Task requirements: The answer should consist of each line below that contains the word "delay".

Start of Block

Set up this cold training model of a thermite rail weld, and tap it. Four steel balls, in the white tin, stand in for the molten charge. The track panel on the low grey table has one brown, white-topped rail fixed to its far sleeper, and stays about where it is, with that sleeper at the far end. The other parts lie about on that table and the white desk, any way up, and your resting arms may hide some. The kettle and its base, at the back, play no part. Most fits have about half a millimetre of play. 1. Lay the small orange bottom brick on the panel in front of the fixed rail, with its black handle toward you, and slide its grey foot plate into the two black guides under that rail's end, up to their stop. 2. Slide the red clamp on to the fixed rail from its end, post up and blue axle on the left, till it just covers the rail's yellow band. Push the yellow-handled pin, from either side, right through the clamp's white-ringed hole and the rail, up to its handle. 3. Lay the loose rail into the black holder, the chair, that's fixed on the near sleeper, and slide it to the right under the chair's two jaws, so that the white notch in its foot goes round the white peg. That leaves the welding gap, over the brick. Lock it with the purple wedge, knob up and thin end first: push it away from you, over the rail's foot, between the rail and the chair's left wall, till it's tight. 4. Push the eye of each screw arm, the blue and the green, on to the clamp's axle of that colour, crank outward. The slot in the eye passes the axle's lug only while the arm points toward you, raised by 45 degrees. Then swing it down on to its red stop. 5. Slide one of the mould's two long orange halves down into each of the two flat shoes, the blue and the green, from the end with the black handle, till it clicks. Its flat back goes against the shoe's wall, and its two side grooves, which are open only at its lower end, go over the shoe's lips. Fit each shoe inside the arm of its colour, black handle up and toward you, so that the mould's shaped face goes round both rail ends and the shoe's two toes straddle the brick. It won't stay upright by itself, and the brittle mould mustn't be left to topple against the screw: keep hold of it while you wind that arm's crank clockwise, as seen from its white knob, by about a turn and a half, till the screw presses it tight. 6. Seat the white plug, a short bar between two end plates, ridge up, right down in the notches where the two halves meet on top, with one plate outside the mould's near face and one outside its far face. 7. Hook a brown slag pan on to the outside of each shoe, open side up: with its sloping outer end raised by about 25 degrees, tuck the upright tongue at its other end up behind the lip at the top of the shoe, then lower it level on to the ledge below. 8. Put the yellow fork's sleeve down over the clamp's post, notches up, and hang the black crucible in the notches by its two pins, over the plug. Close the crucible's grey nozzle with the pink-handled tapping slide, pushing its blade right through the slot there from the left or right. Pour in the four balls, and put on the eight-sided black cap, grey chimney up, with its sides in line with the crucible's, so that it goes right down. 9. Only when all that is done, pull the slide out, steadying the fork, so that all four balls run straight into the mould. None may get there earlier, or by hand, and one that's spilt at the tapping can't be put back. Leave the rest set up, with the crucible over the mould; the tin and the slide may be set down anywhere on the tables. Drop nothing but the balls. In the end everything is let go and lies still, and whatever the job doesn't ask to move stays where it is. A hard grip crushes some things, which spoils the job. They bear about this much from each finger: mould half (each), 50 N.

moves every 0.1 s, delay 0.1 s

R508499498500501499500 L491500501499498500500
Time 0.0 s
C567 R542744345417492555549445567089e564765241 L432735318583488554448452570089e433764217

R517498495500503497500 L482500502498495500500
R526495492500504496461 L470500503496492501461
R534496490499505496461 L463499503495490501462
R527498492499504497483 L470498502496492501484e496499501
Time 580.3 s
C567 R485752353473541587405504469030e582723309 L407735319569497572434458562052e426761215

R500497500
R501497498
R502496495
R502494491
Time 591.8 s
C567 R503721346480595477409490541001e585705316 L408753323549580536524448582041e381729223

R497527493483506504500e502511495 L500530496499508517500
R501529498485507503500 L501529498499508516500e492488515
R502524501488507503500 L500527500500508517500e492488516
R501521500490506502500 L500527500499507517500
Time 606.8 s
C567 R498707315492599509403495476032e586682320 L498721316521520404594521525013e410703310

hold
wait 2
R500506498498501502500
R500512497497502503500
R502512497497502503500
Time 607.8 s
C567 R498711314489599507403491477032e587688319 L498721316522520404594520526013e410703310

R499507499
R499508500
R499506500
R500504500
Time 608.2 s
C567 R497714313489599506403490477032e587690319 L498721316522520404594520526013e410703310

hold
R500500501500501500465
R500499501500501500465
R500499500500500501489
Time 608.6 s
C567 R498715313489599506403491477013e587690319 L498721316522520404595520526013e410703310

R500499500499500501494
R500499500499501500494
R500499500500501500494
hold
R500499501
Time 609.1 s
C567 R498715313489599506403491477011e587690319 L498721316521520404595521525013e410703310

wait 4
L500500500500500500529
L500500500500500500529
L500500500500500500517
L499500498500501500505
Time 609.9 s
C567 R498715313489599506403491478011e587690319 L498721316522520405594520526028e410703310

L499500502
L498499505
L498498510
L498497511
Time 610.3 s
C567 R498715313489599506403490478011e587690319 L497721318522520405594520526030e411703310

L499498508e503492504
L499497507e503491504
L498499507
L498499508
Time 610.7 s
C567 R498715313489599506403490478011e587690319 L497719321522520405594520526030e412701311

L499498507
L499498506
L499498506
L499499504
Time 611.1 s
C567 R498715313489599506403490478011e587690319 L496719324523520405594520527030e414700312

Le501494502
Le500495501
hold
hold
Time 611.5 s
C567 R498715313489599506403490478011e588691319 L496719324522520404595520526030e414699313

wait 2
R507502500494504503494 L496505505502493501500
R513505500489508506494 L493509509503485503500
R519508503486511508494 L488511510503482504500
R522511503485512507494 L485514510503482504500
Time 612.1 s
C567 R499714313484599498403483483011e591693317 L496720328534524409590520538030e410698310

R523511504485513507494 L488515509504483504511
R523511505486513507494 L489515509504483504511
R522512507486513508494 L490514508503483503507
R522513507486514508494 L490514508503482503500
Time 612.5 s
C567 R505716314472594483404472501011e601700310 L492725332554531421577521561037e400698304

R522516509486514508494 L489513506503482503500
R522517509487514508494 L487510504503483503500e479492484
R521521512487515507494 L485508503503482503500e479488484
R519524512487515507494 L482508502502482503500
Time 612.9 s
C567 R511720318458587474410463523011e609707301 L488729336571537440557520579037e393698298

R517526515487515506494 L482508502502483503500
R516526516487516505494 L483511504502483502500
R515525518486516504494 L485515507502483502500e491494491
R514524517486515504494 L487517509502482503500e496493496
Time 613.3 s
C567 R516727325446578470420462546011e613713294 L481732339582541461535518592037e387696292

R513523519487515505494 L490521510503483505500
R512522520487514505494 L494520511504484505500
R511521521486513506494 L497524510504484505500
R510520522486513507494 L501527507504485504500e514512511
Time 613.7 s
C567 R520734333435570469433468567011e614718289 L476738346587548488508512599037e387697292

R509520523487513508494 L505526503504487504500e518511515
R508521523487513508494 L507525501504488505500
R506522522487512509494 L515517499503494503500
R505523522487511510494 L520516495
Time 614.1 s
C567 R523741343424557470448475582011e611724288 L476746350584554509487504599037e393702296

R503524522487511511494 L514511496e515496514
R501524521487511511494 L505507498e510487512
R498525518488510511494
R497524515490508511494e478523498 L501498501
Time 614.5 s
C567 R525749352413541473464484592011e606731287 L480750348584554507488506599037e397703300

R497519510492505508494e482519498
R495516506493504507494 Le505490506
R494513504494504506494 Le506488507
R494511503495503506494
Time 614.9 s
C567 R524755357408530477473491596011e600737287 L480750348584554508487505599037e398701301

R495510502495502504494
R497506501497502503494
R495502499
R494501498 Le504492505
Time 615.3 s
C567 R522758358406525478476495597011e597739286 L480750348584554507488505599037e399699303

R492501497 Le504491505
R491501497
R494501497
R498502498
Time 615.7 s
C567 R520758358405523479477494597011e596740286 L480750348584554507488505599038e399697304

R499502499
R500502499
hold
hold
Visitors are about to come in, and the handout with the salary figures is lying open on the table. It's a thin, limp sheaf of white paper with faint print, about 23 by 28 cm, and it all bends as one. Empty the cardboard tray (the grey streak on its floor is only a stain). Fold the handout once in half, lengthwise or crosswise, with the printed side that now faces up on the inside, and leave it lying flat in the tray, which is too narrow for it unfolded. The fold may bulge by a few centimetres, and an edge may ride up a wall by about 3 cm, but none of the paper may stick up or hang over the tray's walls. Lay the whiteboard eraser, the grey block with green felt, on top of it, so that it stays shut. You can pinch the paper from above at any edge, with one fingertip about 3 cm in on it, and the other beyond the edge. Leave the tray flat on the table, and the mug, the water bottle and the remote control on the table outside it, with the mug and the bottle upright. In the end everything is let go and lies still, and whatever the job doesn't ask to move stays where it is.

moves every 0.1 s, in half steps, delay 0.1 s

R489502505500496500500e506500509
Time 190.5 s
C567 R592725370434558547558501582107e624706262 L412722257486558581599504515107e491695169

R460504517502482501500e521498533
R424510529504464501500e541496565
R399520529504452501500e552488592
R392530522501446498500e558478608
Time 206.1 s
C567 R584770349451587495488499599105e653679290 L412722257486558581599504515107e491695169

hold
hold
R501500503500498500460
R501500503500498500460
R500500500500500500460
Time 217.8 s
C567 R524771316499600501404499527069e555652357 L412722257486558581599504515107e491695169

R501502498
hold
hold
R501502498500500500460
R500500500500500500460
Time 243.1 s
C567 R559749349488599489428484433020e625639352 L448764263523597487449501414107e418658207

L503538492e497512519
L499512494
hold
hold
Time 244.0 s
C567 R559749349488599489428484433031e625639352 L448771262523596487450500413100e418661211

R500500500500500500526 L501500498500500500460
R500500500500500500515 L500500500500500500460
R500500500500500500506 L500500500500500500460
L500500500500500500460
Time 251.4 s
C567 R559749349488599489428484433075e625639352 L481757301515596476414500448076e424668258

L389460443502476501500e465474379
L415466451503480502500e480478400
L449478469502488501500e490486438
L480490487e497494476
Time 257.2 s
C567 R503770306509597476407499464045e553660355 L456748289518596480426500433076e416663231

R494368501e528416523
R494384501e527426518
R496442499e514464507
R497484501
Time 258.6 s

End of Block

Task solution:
moves every 0.1 s, delay 0.1 s
moves every 0.1 s, in half steps, delay 0.1 s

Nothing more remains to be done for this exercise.